Fibrous red phosphorus is another crystalline form of red phosphorus. It is obtained along with violet phosphorus when red phosphorus is sublimed in a vacuum in the presence of iodine.

It is structurally similar to violet phosphorus. However, in fibrous red phosphorus, phosphorus chains lie parallel instead of orthogonal, unlike violet phosphorus.

Fibrous red phosphorus, similar to red phosphorus, displays activity as a photocatalyst.

==Applications==
===Flame retardants===
Amorphous red phosphorus can be used as a very effective flame retardant, especially in thermoplastics (e.g. polyamide) and thermosets (e.g. epoxy resins or polyurethanes). The flame retarding effect is based on the formation of polyphosphoric acid. Together with the organic polymer material, these acids create a char which prevents flame propagation. The safety risks associated with phosphine generation and friction sensitivity of red phosphorus can be effectively minimized by stabilization and micro-encapsulation. For easier handling, red phosphorus is often used in form of dispersions or masterbatches in various carrier systems.

However, for electronic/electrical systems, red phosphorus flame retardant has been effectively banned by major OEMs due to its tendency to induce premature failures. One persistent problem is that red phosphorus in epoxy molding compounds induces elevated leakage current in semiconductor devices.
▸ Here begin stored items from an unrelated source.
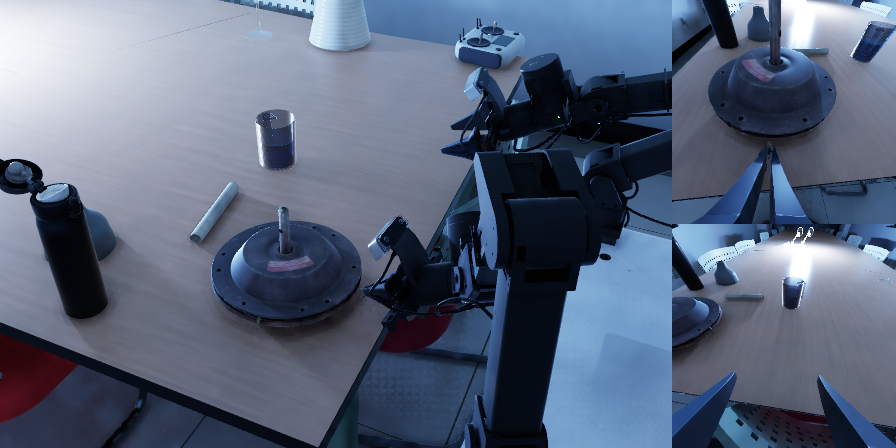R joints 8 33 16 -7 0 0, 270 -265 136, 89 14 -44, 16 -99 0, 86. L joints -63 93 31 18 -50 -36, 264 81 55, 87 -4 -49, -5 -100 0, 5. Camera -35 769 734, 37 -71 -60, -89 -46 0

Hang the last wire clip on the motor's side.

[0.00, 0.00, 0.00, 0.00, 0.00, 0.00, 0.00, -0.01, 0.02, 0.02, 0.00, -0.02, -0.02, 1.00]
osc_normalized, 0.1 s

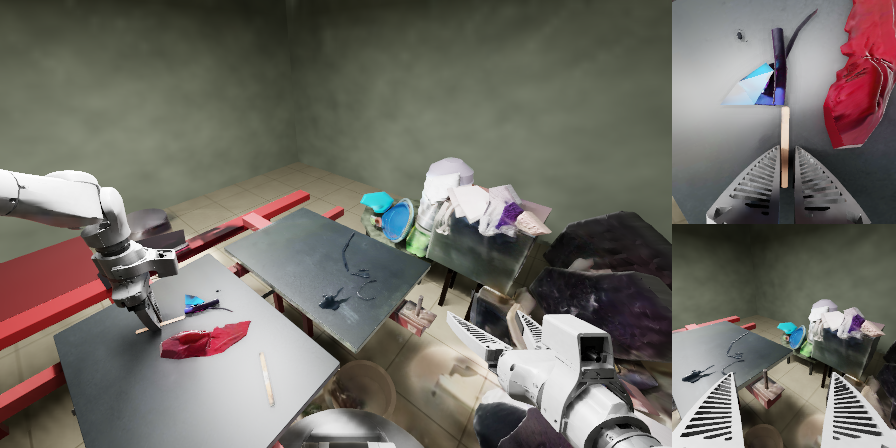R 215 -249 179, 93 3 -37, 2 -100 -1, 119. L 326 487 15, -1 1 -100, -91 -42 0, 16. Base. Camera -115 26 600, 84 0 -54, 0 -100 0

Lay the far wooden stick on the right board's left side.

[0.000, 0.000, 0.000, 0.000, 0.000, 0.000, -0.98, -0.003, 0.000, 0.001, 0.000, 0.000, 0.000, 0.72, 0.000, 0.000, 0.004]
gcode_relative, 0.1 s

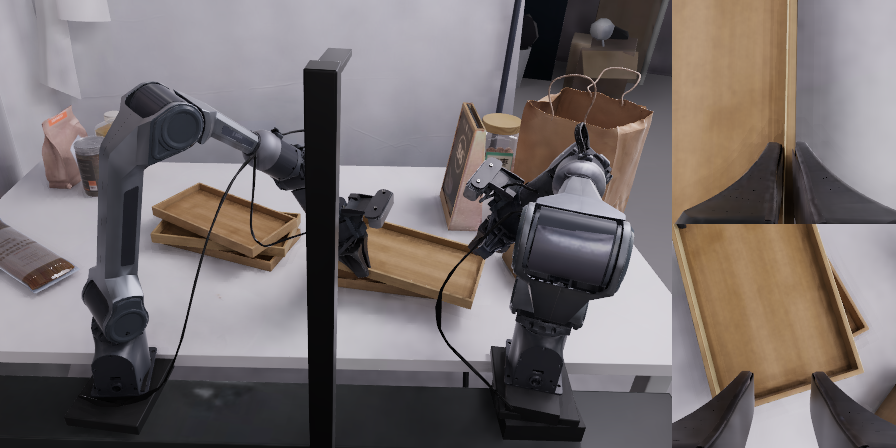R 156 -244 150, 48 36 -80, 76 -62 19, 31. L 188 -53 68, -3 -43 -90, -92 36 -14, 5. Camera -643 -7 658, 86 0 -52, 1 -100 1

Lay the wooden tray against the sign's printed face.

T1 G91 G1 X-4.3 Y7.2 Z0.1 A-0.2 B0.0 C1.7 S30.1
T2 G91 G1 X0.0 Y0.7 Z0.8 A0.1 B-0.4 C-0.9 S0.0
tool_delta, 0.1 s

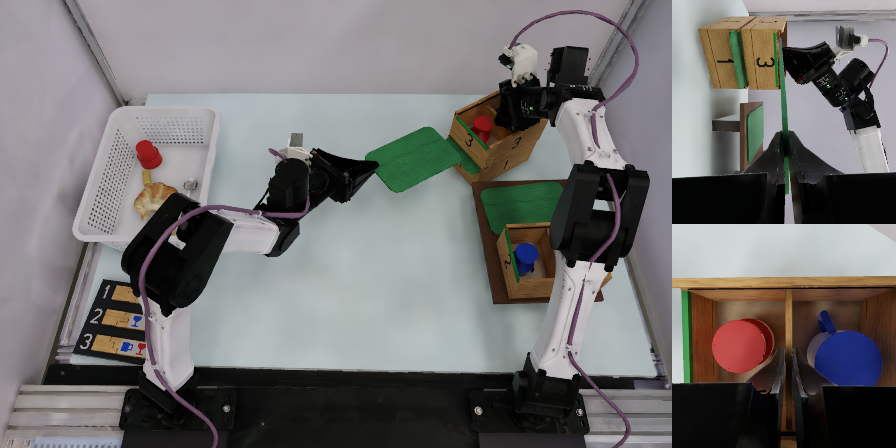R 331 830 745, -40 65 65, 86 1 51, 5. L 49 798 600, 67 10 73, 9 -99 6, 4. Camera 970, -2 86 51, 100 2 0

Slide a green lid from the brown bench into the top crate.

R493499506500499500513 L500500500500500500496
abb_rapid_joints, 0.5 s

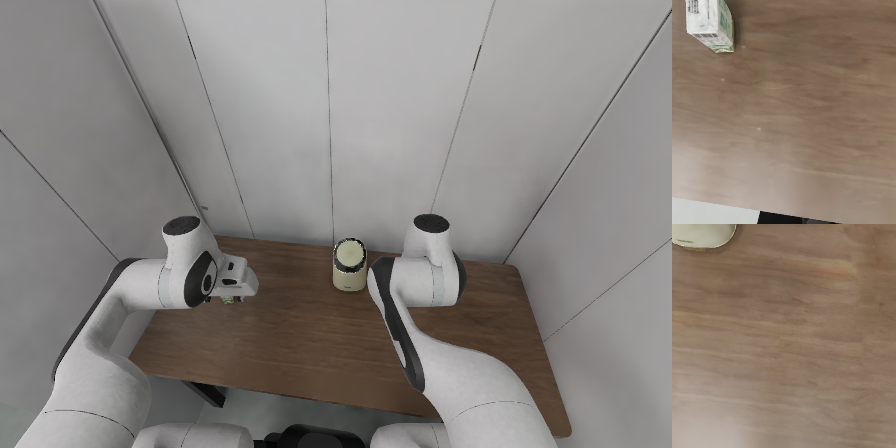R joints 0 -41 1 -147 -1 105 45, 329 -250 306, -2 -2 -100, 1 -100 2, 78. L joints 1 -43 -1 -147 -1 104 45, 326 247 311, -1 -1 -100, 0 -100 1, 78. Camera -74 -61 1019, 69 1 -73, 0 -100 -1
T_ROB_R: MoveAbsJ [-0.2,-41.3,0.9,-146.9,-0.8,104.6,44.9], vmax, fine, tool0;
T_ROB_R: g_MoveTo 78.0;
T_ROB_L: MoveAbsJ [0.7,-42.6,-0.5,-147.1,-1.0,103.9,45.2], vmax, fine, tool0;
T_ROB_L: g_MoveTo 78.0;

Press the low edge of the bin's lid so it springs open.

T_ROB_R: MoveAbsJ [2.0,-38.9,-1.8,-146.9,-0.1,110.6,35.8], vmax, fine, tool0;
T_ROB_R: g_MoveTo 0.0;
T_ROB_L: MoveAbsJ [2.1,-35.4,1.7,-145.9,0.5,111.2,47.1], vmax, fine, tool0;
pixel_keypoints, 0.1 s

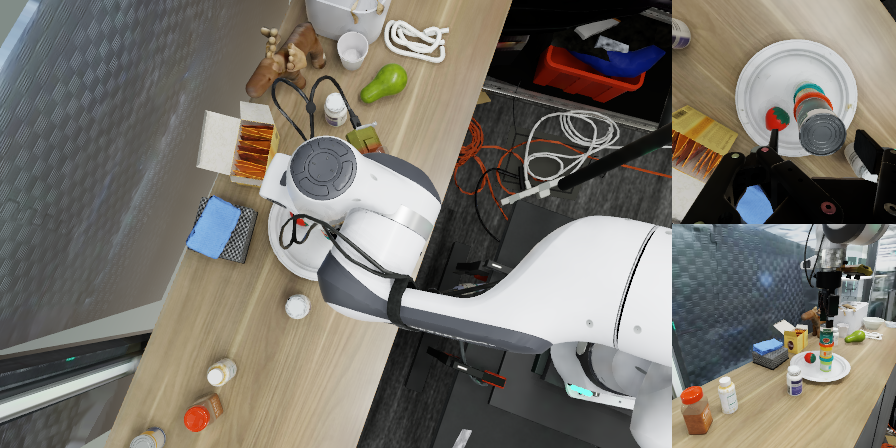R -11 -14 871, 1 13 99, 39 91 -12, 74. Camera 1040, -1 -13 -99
Another problem was acceleration of hydrolysis reactions in PBT insulating material.

===Safety matches===
Red phosphorus is used, along with abrasives, on the strike pads of modern matches. Its discovery allowed for the development of safer matches (historically called safety matches), as well as much less hazardous manufacturing. The match head, containing potassium chlorate, will ignite upon friction with the strike pad. However, the red color of the matchhead is due to addition of red iron oxide, and has nothing to do with phosphorus.

===Chemical synthesis===
Amorphous red phosphorus reacts with bromine and iodine to form phosphorus tribromide and phosphorus triiodide. Both are useful as halogenating agents, for example in replacing the hydroxyl group of alcohols. Phosphorus triiodide can also be used to produce hydroiodic acid after hydrolysis. This reaction is notable in the illicit production of methamphetamine and Krokodil, where hydrogen iodide acts as a reducing agent.

Red phosphorus is often used to prepare chemicals where the P-P bond is retained. Upon room temperature reaction with sodium chlorite, Na_{2}H_{2}P_{2}O_{6} is formed.

Red phosphorus can be used as an elemental photocatalyst for hydrogen formation from water. It displays a steady hydrogen evolution rates of 633 μmol/(h⋅g) by the formation of small-sized fibrous phosphorus. It has also been researched as a sodium ion battery anode.